WARN_ON is more appropriate but
if (!(vma->vm_flags & VM_PFNMAP))
return 0;
seems better.
In fact, move it outside the inner do loop in ib_get_io_pfn().
> + pgd = pgd_offset(mm, address);
> + if (pgd_none(*pgd) || unlikely(pgd_bad(*pgd)))
> + return 0;
> +
> + pud = pud_offset(pgd, address);
> + if (pud_none(*pud))
> + return 0;
> + if (unlikely(pud_bad(*pud)))
> + return 0;
> +
> + pmd = pmd_offset(pud, address);
> + if (pmd_none(*pmd))
> + return 0;
> + if (unlikely(pmd_bad(*pmd)))
> + return 0;
> +
> + ptep = pte_offset_map_lock(mm, pmd, address, &ptl);
> + pte = *ptep;
> + if (!pte_present(pte))
> + goto bad;
> + if (write && !pte_write(pte))
> + goto bad;
> +
> + pfn = pte_pfn(pte);
> + pte_unmap_unlock(ptep, ptl);
> + return pfn;
> + bad:
> + pte_unmap_unlock(ptep, ptl);
> + return 0;
> +}
> +
> +int ib_get_io_pfn(struct task_struct *tsk, struct mm_struct *mm,
> + unsigned long start, int len, int write, int force,
> + unsigned long *pfn_list, struct vm_area_struct **vmas)
> +{
> + unsigned long pfn;
> + int i;
> + if (len <= 0)
> + return 0;
> +
> + i = 0;
> + do {
> + struct vm_area_struct *vma;
> +
> + vma = find_vma(mm, start);
> + if (0 == (vma->vm_flags & VM_PFNMAP))
> + return -EINVAL;
Style nit: I would use ! instead of 0 ==
> + if (0 == (vma->vm_flags & VM_IO))
> + return -EFAULT;
> +
> + if (is_vm_hugetlb_page(vma))
> + return -EFAULT;
> +
> + do {
> + cond_resched();
> + pfn = follow_io_pfn(vma, start, write);
> + if (!pfn)
> + return -EFAULT;
> + if (pfn_list)
> + pfn_list[i] = pfn;
> + if (vmas)
> + vmas[i] = vma;
> + i++;
> + start += PAGE_SIZE;
> + len--;
> + } while (len && start < vma->vm_end);
> + } while (len);
> + return i;
> +}
> +
> +/**
> + * ib_iomem_get - DMA map a userspace map of IO memory.

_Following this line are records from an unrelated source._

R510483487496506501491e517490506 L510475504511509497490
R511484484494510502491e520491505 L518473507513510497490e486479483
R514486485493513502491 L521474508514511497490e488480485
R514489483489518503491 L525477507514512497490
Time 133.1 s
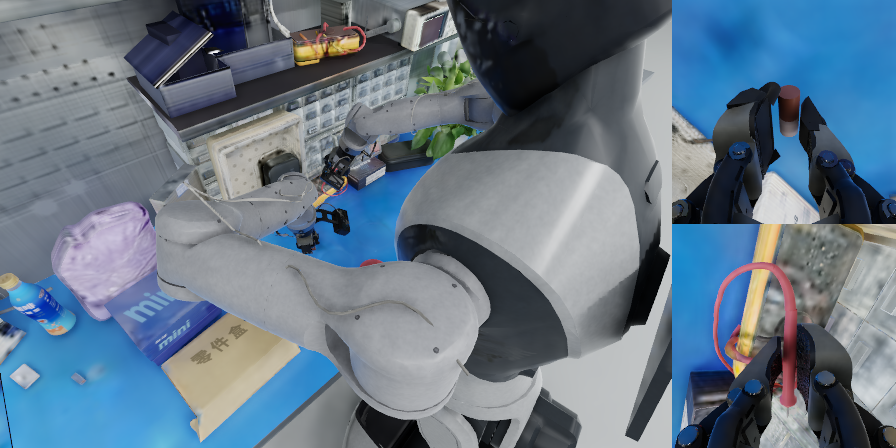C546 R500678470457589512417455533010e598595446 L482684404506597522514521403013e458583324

> + * @context: userspace context to map memory for
> + * @addr: userspace virtual address to start at
> + * @size: length of region to map
> + * @access: IB_ACCESS_xxx flags for memory being mapped
> + * @dmasync: flush in-flight DMA when the memory region is written
> + */
> +struct ib_umem *ib_iomem_get(struct ib_ucontext *context, unsigned long addr,
> + size_t size, int access, int dmasync)
> +{
> + struct ib_umem *umem;
> + unsigned long *pfn_list;
> + struct ib_umem_chunk *chunk;
> + unsigned long locked;
> + unsigned long lock_limit;
> + unsigned long cur_base;
> + unsigned long npages;
> + int ret;
> + int off;
> + int i;
> + DEFINE_DMA_ATTRS(attrs);
> +
> + if (dmasync)
> + dma_set_attr(DMA_ATTR_WRITE_BARRIER, &attrs);
> +
> + if (!can_do_mlock())
> + return ERR_PTR(-EPERM);
> +
> + umem = kmalloc(sizeof *umem, GFP_KERNEL);
> + if (!umem)
> + return ERR_PTR(-ENOMEM);
> +
> + umem->type = IB_UMEM_IO_MAP;
> + umem->context = context;
> + umem->length = size;
> + umem->offset = addr & ~PAGE_MASK;
> + umem->page_size = PAGE_SIZE;
> + /*
> + * We ask for writable memory if any access flags other than
> + * "remote read" are set. "Local write" and "remote write"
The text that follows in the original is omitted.